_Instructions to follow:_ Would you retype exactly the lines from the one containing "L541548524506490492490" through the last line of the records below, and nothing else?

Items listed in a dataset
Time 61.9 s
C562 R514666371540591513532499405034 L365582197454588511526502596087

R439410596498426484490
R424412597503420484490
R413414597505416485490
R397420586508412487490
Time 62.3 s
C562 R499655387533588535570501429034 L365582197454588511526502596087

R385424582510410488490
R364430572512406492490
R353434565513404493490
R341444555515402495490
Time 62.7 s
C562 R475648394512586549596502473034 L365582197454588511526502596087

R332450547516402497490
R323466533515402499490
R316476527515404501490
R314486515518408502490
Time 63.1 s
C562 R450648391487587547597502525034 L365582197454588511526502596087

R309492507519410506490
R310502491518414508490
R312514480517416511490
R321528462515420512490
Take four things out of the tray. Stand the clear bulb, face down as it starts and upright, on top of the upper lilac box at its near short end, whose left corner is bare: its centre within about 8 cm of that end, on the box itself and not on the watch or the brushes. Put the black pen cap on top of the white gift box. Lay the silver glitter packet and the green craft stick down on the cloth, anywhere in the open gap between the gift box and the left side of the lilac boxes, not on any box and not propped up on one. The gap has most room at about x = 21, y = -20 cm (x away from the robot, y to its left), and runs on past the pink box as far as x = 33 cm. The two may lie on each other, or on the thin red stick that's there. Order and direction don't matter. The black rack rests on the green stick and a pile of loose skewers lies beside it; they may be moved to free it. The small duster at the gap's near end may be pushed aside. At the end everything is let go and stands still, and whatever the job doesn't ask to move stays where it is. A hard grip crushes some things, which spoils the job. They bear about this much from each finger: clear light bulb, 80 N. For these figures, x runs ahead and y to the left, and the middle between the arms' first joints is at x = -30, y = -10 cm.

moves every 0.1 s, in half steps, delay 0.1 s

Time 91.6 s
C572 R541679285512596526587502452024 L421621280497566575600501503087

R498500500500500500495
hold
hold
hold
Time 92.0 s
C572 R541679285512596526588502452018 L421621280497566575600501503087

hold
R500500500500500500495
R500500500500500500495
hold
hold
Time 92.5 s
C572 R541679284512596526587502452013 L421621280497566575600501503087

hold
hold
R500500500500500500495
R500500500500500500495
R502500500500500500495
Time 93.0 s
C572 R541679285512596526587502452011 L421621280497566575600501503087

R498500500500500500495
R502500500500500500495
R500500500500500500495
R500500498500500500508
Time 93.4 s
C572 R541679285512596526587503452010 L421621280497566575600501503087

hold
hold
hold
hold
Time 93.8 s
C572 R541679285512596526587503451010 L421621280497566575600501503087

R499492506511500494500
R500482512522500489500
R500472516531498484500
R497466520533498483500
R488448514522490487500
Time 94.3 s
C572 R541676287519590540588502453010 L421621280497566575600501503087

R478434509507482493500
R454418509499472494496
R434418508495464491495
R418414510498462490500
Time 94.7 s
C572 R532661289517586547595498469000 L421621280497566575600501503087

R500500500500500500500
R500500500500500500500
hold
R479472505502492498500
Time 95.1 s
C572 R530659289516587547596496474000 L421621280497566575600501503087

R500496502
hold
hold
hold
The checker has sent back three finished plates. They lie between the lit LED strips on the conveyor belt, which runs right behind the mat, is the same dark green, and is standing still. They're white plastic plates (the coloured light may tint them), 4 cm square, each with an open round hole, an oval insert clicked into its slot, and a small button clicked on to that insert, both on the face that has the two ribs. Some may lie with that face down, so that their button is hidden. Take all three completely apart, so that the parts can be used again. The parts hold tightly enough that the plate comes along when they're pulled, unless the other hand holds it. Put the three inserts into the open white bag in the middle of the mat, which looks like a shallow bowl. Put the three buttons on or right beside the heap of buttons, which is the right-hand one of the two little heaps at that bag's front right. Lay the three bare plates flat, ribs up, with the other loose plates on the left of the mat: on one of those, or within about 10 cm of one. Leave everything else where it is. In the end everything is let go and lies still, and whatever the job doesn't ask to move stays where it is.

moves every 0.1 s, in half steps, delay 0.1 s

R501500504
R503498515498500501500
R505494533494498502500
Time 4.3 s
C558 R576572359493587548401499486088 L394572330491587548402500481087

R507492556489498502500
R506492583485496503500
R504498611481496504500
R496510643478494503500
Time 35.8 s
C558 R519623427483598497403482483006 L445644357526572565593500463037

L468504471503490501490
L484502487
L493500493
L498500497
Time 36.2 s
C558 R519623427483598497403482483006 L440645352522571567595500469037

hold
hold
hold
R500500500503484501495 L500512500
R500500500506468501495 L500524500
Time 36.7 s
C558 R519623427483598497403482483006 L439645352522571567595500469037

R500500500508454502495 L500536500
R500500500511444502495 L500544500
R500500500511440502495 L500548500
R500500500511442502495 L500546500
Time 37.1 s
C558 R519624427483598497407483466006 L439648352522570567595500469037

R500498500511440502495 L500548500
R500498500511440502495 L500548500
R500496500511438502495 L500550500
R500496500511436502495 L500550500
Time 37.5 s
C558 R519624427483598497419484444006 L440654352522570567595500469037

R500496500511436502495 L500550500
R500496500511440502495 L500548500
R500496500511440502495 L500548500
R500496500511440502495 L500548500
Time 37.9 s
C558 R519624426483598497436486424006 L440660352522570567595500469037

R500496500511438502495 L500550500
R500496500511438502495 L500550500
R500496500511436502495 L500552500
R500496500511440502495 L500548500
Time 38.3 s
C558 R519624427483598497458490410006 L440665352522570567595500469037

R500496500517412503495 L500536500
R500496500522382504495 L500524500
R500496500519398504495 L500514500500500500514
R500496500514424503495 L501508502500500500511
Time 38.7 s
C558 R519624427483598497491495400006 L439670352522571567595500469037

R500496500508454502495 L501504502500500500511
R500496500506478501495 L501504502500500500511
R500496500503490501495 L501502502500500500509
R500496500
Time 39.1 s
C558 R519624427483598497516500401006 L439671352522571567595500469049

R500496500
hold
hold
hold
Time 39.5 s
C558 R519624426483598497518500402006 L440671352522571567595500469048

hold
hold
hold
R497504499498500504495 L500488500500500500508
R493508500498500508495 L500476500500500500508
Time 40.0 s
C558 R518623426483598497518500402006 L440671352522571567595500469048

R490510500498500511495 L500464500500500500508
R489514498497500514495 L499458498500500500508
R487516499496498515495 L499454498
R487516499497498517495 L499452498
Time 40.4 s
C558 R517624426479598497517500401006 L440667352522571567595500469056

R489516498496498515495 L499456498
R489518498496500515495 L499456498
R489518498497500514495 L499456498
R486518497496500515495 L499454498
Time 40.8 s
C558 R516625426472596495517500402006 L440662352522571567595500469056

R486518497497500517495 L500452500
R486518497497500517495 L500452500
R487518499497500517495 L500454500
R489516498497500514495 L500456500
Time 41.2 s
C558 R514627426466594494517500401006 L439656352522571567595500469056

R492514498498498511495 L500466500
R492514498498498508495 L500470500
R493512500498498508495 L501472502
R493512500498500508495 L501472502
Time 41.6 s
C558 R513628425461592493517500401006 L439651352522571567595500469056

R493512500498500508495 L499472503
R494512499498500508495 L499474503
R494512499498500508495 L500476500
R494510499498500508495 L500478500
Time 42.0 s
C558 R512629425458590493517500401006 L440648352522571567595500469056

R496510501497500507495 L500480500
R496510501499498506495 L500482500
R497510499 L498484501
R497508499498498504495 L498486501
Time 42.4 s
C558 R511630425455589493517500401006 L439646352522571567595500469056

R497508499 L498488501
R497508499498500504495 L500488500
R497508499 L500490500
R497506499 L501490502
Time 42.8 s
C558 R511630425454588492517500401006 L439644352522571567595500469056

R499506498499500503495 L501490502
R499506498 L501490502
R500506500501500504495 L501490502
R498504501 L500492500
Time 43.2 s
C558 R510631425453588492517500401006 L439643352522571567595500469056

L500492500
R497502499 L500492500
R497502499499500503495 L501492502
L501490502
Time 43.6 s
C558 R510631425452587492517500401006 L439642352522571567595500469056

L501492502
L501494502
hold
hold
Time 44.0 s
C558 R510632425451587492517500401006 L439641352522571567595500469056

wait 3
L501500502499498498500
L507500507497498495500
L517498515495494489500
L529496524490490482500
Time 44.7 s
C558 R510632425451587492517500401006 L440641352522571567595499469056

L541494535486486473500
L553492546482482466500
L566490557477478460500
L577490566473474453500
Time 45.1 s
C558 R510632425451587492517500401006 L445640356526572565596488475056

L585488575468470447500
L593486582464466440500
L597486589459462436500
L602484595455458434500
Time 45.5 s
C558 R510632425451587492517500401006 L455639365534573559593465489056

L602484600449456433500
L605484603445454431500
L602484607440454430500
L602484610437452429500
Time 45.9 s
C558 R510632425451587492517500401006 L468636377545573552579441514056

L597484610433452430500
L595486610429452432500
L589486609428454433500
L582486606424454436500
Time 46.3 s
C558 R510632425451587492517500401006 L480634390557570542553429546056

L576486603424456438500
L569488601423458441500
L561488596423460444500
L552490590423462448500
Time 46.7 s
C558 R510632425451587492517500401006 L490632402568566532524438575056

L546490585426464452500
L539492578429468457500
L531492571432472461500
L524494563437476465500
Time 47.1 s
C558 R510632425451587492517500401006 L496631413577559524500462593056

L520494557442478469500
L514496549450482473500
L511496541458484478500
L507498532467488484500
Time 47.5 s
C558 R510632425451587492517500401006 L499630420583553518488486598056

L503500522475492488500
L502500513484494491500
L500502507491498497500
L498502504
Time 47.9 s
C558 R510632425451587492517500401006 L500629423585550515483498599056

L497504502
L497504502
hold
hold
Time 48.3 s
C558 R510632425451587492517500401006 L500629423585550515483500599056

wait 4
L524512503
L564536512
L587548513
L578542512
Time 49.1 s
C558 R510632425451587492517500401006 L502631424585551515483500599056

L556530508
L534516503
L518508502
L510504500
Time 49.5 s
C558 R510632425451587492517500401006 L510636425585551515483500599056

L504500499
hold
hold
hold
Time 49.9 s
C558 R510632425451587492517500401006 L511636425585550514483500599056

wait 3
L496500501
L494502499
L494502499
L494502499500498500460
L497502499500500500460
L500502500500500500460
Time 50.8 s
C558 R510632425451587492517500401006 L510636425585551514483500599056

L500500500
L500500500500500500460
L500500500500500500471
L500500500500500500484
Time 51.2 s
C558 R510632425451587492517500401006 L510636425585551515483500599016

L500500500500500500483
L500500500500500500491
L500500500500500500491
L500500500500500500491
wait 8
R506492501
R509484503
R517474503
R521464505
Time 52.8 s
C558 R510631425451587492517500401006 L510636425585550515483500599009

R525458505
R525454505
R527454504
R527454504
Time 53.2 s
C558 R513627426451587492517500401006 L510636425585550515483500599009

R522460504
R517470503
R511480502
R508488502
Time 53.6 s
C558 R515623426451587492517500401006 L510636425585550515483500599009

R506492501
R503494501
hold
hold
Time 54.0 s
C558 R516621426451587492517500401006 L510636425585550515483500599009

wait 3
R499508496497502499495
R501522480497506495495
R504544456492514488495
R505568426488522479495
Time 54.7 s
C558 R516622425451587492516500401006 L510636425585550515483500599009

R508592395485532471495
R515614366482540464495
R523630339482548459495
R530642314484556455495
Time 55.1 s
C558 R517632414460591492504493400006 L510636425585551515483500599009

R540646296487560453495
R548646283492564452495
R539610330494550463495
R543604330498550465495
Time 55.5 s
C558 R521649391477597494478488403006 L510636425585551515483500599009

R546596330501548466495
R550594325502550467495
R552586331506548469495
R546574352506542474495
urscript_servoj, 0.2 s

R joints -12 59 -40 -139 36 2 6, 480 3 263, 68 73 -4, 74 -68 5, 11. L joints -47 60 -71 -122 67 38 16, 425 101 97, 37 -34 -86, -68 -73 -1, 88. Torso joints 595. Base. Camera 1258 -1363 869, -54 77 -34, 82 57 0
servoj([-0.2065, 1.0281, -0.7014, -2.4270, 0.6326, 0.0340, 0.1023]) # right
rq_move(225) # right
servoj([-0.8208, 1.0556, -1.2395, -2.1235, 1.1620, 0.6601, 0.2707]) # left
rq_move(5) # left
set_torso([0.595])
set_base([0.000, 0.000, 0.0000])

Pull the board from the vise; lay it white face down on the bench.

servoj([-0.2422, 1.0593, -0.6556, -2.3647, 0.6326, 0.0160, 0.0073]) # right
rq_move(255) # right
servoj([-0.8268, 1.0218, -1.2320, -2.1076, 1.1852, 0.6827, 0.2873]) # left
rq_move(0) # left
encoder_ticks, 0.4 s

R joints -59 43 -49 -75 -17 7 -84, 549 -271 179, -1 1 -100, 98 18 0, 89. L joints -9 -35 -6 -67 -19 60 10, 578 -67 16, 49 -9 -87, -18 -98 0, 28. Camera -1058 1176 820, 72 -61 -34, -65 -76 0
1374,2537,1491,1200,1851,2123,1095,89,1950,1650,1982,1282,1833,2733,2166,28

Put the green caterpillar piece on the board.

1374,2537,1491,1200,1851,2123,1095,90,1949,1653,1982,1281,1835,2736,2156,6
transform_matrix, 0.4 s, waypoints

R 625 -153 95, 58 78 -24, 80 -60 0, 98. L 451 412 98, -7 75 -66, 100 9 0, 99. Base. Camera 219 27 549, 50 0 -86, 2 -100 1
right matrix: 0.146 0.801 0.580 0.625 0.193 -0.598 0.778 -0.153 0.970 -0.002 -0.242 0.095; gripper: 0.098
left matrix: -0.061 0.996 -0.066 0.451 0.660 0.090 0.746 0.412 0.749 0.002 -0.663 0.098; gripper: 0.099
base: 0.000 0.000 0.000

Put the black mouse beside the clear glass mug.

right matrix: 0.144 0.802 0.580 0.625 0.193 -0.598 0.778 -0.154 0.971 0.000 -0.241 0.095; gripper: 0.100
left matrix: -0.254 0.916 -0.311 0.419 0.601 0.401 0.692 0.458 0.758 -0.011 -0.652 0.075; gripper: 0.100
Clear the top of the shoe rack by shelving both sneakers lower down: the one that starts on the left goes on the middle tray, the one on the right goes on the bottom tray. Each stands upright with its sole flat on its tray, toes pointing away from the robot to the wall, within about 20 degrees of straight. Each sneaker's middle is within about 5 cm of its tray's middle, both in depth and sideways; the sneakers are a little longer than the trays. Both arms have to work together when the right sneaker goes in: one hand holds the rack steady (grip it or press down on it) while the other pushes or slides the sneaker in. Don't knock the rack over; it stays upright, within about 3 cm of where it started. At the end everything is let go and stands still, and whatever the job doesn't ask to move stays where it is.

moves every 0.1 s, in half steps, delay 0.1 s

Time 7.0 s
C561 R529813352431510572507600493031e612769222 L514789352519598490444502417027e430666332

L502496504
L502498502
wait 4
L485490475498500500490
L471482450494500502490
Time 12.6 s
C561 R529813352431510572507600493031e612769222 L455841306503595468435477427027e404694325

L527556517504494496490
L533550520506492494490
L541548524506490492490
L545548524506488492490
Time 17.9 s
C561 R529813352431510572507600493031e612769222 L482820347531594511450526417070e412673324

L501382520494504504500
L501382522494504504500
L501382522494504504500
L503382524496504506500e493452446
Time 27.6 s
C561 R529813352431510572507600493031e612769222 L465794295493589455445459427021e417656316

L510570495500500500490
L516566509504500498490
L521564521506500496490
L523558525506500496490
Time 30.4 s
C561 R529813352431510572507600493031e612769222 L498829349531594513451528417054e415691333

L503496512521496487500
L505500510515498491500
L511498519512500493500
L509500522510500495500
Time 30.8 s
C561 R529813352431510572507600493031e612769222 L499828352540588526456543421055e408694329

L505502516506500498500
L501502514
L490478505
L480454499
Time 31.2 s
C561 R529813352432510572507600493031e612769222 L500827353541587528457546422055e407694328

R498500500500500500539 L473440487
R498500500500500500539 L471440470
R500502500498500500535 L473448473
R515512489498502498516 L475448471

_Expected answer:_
L541548524506490492490
L545548524506488492490
Time 17.9 s
C561 R529813352431510572507600493031e612769222 L482820347531594511450526417070e412673324

L501382520494504504500
L501382522494504504500
L501382522494504504500
L503382524496504506500e493452446
Time 27.6 s
C561 R529813352431510572507600493031e612769222 L465794295493589455445459427021e417656316

L510570495500500500490
L516566509504500498490
L521564521506500496490
L523558525506500496490
Time 30.4 s
C561 R529813352431510572507600493031e612769222 L498829349531594513451528417054e415691333

L503496512521496487500
L505500510515498491500
L511498519512500493500
L509500522510500495500
Time 30.8 s
C561 R529813352431510572507600493031e612769222 L499828352540588526456543421055e408694329

L505502516506500498500
L501502514
L490478505
L480454499
Time 31.2 s
C561 R529813352432510572507600493031e612769222 L500827353541587528457546422055e407694328

R498500500500500500539 L473440487
R498500500500500500539 L471440470
R500502500498500500535 L473448473
R515512489498502498516 L475448471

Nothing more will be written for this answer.